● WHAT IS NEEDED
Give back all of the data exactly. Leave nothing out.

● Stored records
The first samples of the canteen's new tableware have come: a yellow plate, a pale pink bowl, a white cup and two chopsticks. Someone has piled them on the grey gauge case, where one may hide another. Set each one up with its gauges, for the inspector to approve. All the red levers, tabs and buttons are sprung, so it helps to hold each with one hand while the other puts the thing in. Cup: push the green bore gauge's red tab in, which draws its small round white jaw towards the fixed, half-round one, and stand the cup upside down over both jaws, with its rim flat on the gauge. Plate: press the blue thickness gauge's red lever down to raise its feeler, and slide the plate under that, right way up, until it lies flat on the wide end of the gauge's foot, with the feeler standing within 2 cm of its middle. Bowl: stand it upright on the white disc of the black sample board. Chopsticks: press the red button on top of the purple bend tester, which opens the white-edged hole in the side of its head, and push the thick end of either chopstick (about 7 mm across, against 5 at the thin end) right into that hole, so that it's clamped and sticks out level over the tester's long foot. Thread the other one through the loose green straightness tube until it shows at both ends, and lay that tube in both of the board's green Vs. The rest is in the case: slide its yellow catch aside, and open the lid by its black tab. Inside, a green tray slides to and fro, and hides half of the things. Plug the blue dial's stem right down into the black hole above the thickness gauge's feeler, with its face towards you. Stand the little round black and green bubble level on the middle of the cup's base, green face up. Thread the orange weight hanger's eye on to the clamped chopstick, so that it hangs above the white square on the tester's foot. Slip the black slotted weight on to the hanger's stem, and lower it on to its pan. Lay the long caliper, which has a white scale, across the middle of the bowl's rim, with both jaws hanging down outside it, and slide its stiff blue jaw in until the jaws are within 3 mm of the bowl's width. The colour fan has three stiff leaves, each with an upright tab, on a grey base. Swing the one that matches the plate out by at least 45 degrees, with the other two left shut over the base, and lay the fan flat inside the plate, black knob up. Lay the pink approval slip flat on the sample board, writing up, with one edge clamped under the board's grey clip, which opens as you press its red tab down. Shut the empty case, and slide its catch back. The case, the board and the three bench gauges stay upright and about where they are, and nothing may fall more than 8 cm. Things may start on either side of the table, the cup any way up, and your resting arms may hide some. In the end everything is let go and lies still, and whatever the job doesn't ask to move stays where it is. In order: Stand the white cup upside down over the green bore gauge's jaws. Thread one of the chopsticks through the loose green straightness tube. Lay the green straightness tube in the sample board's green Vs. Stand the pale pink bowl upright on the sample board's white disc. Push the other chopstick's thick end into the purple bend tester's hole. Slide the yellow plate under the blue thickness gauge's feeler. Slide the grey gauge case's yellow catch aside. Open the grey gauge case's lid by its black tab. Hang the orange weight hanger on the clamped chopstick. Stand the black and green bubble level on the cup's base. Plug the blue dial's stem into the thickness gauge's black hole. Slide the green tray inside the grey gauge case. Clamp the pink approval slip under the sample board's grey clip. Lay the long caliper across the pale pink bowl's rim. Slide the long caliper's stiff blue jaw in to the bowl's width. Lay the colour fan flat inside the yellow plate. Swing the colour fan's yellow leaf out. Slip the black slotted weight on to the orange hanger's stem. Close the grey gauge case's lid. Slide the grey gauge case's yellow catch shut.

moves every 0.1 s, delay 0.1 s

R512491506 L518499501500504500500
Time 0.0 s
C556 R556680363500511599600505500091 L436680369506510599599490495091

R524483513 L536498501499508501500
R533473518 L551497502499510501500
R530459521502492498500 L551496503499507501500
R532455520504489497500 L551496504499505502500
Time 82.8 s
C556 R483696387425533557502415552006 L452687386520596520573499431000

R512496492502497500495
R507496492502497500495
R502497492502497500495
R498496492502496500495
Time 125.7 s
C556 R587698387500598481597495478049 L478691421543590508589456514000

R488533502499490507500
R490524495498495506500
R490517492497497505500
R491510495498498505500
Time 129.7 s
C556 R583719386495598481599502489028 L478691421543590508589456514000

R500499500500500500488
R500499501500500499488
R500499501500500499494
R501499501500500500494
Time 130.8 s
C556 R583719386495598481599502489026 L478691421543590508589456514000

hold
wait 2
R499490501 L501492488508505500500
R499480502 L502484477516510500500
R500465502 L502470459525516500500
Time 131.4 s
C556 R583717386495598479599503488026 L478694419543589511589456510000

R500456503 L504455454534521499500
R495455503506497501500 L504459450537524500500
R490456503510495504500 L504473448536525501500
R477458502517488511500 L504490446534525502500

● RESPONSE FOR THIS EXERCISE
The first samples of the canteen's new tableware have come: a yellow plate, a pale pink bowl, a white cup and two chopsticks. Someone has piled them on the grey gauge case, where one may hide another. Set each one up with its gauges, for the inspector to approve. All the red levers, tabs and buttons are sprung, so it helps to hold each with one hand while the other puts the thing in. Cup: push the green bore gauge's red tab in, which draws its small round white jaw towards the fixed, half-round one, and stand the cup upside down over both jaws, with its rim flat on the gauge. Plate: press the blue thickness gauge's red lever down to raise its feeler, and slide the plate under that, right way up, until it lies flat on the wide end of the gauge's foot, with the feeler standing within 2 cm of its middle. Bowl: stand it upright on the white disc of the black sample board. Chopsticks: press the red button on top of the purple bend tester, which opens the white-edged hole in the side of its head, and push the thick end of either chopstick (about 7 mm across, against 5 at the thin end) right into that hole, so that it's clamped and sticks out level over the tester's long foot. Thread the other one through the loose green straightness tube until it shows at both ends, and lay that tube in both of the board's green Vs. The rest is in the case: slide its yellow catch aside, and open the lid by its black tab. Inside, a green tray slides to and fro, and hides half of the things. Plug the blue dial's stem right down into the black hole above the thickness gauge's feeler, with its face towards you. Stand the little round black and green bubble level on the middle of the cup's base, green face up. Thread the orange weight hanger's eye on to the clamped chopstick, so that it hangs above the white square on the tester's foot. Slip the black slotted weight on to the hanger's stem, and lower it on to its pan. Lay the long caliper, which has a white scale, across the middle of the bowl's rim, with both jaws hanging down outside it, and slide its stiff blue jaw in until the jaws are within 3 mm of the bowl's width. The colour fan has three stiff leaves, each with an upright tab, on a grey base. Swing the one that matches the plate out by at least 45 degrees, with the other two left shut over the base, and lay the fan flat inside the plate, black knob up. Lay the pink approval slip flat on the sample board, writing up, with one edge clamped under the board's grey clip, which opens as you press its red tab down. Shut the empty case, and slide its catch back. The case, the board and the three bench gauges stay upright and about where they are, and nothing may fall more than 8 cm. Things may start on either side of the table, the cup any way up, and your resting arms may hide some. In the end everything is let go and lies still, and whatever the job doesn't ask to move stays where it is. In order: Stand the white cup upside down over the green bore gauge's jaws. Thread one of the chopsticks through the loose green straightness tube. Lay the green straightness tube in the sample board's green Vs. Stand the pale pink bowl upright on the sample board's white disc. Push the other chopstick's thick end into the purple bend tester's hole. Slide the yellow plate under the blue thickness gauge's feeler. Slide the grey gauge case's yellow catch aside. Open the grey gauge case's lid by its black tab. Hang the orange weight hanger on the clamped chopstick. Stand the black and green bubble level on the cup's base. Plug the blue dial's stem into the thickness gauge's black hole. Slide the green tray inside the grey gauge case. Clamp the pink approval slip under the sample board's grey clip. Lay the long caliper across the pale pink bowl's rim. Slide the long caliper's stiff blue jaw in to the bowl's width. Lay the colour fan flat inside the yellow plate. Swing the colour fan's yellow leaf out. Slip the black slotted weight on to the orange hanger's stem. Close the grey gauge case's lid. Slide the grey gauge case's yellow catch shut.

moves every 0.1 s, delay 0.1 s

R512491506 L518499501500504500500
Time 0.0 s
C556 R556680363500511599600505500091 L436680369506510599599490495091

R524483513 L536498501499508501500
R533473518 L551497502499510501500
R530459521502492498500 L551496503499507501500
R532455520504489497500 L551496504499505502500
Time 82.8 s
C556 R483696387425533557502415552006 L452687386520596520573499431000

R512496492502497500495
R507496492502497500495
R502497492502497500495
R498496492502496500495
Time 125.7 s
C556 R587698387500598481597495478049 L478691421543590508589456514000

R488533502499490507500
R490524495498495506500
R490517492497497505500
R491510495498498505500
Time 129.7 s
C556 R583719386495598481599502489028 L478691421543590508589456514000

R500499500500500500488
R500499501500500499488
R500499501500500499494
R501499501500500500494
Time 130.8 s
C556 R583719386495598481599502489026 L478691421543590508589456514000

hold
wait 2
R499490501 L501492488508505500500
R499480502 L502484477516510500500
R500465502 L502470459525516500500
Time 131.4 s
C556 R583717386495598479599503488026 L478694419543589511589456510000

R500456503 L504455454534521499500
R495455503506497501500 L504459450537524500500
R490456503510495504500 L504473448536525501500
R477458502517488511500 L504490446534525502500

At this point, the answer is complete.